Debt securities
⏱ ~3-min readAceMark GuideWhat this topic is really about
Yield to maturity (YTM) is a comprehensive return calculation that assumes all semi-annual coupon payments are successfully reinvested at the same rate as the current YTM until the bond matures. If coupons are not reinvested, or are reinvested at a lower rate, the investor's actual realized yield will be lower than the stated YTM.
Zero-coupon bonds do not make periodic interest payments; instead, they are issued at a deep discount and pay their full face value at maturity. This makes Option A incorrect, as traditional bonds pay semi-annual coupons, whereas zero-coupon bonds provide return solely through capital appreciation.
See the mechanism
Annual interest is calculated by multiplying the par value by the coupon rate, which yields fifty dollars ($1,000 * 5%). A diagram for this topic isn't available yet — the worked example below walks the same reasoning step by step.
An exam-style question, fully explained
A bond with par $1,000 and 5% coupon pays annual interest of:
- Identify what the question tests: A bond with par $1,000 and 5% coupon pays annual interest of:.
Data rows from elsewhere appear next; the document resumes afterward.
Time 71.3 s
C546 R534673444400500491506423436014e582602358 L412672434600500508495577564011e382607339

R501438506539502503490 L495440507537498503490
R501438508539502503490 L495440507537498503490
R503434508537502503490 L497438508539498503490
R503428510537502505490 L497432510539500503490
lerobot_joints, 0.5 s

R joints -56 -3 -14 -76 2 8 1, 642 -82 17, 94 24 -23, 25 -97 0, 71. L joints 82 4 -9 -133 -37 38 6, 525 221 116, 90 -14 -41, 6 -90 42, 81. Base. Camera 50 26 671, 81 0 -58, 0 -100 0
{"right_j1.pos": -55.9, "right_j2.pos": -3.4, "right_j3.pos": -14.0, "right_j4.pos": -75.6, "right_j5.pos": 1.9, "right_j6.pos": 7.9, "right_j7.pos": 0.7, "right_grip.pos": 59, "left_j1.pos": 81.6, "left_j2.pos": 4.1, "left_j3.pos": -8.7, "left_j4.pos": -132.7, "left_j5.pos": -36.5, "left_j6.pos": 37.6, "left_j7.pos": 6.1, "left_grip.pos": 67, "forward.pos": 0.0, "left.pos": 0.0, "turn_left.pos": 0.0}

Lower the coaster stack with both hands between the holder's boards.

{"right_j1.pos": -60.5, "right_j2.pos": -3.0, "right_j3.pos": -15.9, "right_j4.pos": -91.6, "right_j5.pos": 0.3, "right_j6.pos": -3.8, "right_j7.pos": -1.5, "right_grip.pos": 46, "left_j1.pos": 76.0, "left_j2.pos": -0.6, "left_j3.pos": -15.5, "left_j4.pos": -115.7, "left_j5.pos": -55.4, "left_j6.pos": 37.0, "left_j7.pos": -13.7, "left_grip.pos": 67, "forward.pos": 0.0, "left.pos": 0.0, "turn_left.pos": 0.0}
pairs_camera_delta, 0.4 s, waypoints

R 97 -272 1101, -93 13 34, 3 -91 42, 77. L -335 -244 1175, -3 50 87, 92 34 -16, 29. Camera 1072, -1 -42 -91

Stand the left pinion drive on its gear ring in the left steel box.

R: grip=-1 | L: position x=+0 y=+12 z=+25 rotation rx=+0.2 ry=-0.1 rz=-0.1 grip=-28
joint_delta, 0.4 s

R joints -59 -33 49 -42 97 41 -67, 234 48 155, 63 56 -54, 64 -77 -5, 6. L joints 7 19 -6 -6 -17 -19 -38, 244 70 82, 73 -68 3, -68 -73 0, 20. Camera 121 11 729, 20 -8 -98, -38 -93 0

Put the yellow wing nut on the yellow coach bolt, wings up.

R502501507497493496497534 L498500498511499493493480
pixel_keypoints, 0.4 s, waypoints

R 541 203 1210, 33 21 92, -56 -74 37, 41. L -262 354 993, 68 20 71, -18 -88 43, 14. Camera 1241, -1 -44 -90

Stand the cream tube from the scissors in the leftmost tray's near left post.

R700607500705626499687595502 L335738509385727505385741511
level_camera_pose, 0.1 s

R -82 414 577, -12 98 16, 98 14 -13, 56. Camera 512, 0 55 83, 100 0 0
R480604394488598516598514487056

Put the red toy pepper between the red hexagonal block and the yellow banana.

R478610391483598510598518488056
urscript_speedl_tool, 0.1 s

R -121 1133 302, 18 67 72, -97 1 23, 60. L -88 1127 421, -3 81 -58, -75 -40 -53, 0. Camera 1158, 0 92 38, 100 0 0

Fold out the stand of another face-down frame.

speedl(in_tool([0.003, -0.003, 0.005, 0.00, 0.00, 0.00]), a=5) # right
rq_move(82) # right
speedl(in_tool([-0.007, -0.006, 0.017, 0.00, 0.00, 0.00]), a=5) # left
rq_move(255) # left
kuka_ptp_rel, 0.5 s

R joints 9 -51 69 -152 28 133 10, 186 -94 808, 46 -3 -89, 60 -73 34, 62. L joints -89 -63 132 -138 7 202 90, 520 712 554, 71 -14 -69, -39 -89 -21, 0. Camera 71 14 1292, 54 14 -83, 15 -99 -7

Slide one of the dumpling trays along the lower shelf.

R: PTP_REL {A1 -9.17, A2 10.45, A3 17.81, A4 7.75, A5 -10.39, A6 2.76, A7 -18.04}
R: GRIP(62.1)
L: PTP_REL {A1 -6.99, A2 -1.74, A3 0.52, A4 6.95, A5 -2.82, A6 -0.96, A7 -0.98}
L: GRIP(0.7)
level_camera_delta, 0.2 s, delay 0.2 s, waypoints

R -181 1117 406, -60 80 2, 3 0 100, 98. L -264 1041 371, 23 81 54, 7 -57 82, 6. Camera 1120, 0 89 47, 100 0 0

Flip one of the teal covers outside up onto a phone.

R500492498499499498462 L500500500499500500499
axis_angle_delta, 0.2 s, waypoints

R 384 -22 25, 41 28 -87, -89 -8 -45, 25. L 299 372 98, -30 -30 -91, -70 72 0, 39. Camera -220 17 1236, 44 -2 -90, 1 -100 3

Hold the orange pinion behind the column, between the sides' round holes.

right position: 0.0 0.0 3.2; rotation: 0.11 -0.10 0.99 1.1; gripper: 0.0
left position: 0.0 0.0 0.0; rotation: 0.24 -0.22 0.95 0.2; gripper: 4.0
- Annual interest is calculated by multiplying the par value by the coupon rate, which yields fifty dollars ($1,000 * 5%).
- Option C is incorrect because $1,050 represents the total return of principal plus interest at maturity, rather than just the annual interest payment itself.
Traps the examiner sets
- Option C is incorrect because $1,050 represents the total return of principal plus interest at maturity, rather than just the annual interest payment itself.
- Zero-coupon bonds do not make periodic interest payments; instead, they are issued at a deep discount and pay their full face value at maturity.